We thank Dr. Yoneda and colleagues for their comments on our work [1].

In our study, we demonstrated that long-term ezetimibe therapy caused significant decreases in large very-low-density liproprotein (VLDL1), small LDL, very small LDL, and electronegative charge-modified LDL (emLDL). The long-term ezetimibe therapy was associated with significant decreases in the levels of monosaturated fatty acids, especially palmitic acid. Therefore, we reported that the long-term ezetimibe therapy improved nonalcoholic fatty liver disease (NAFLD) through both an improvement of hepatic and systemic vascular insulin resistance and a reduction in the absorption of monosaturated fatty acids. On the other hand, Yoneda et al. reported that the hepatic mRNA expression of microsomal triglyceride transfer protein (MTTP) was increased significantly after ezetimibe treatment for 6 months compared with the baseline, although the molecular mechanismof how ezetimibe increases MTTP mRNA expression remains unclear.

A significant increase of hepatic MTTP mRNA expression is an important possible mechanism by which ezetimibe therapy might exert beneficial effects against NAFLD in humans. We did not investigate hepatic MTTP mRNA expression in our study. Therefore, we do not have any comments about the induction of MTTP mRNA expression as a mechanism of the improvement of NAFLD.

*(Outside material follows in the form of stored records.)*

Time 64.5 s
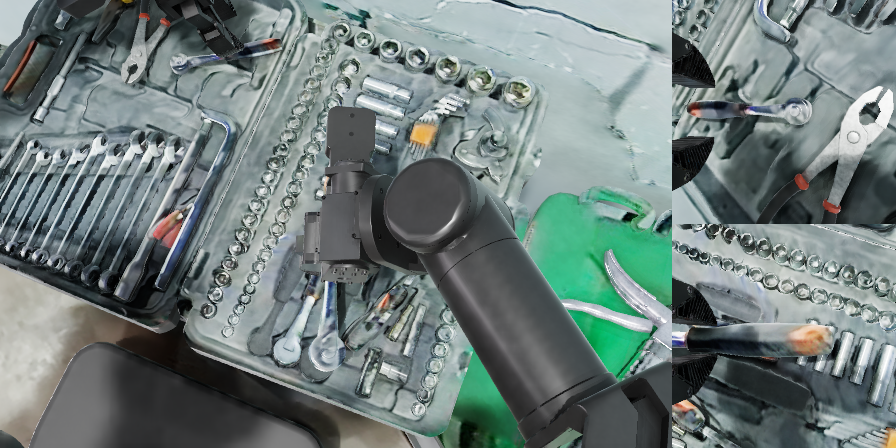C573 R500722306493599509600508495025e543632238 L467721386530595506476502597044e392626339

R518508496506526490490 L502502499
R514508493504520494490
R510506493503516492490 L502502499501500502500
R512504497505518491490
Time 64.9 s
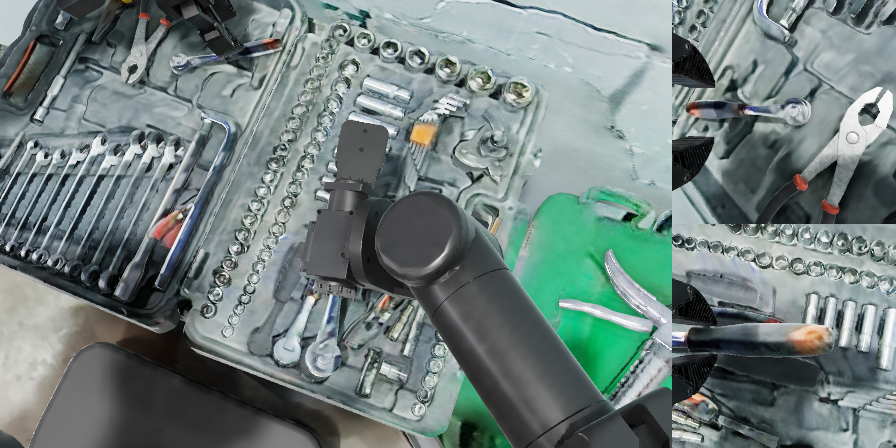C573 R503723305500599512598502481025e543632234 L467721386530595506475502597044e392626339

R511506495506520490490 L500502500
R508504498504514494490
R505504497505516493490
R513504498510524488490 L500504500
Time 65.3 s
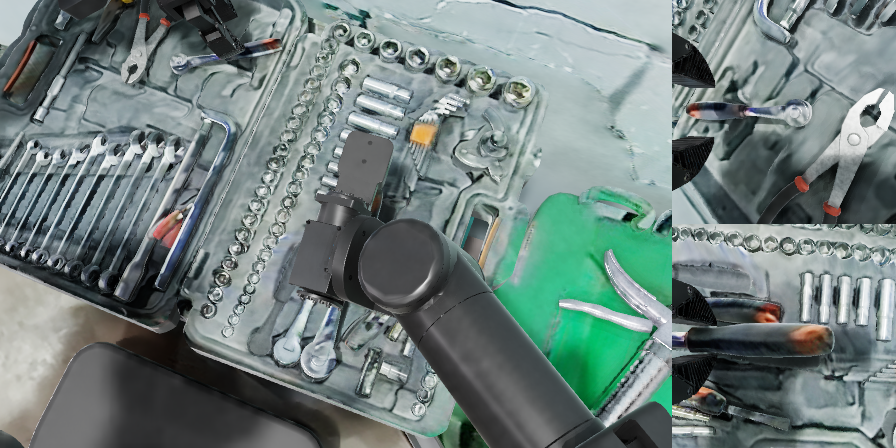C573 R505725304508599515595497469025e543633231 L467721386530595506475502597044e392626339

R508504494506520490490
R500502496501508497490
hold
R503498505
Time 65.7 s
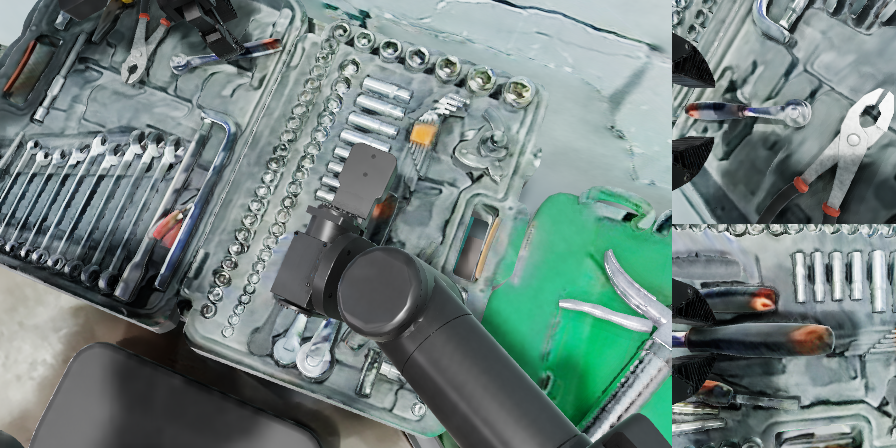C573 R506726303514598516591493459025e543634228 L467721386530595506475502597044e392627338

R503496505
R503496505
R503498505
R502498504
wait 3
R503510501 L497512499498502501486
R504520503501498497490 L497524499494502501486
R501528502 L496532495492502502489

There might be many factors involved in the progression of simple hepatic steatosis to nonalcoholic steatohepatitis (NASH), including the factors mentioned in our report. Increased MTTP mRNA expression could be one of these factors. Simply from the viewpoint of MTTP function, increased MTTP activity could improve hepatic steatosis. However, it could also increase plasma triglyceride and VLDL levels.

If the effect of ezetimibe in decreasing plasma triglyceride and VLDL levels is strong enough, these levels would not be increased.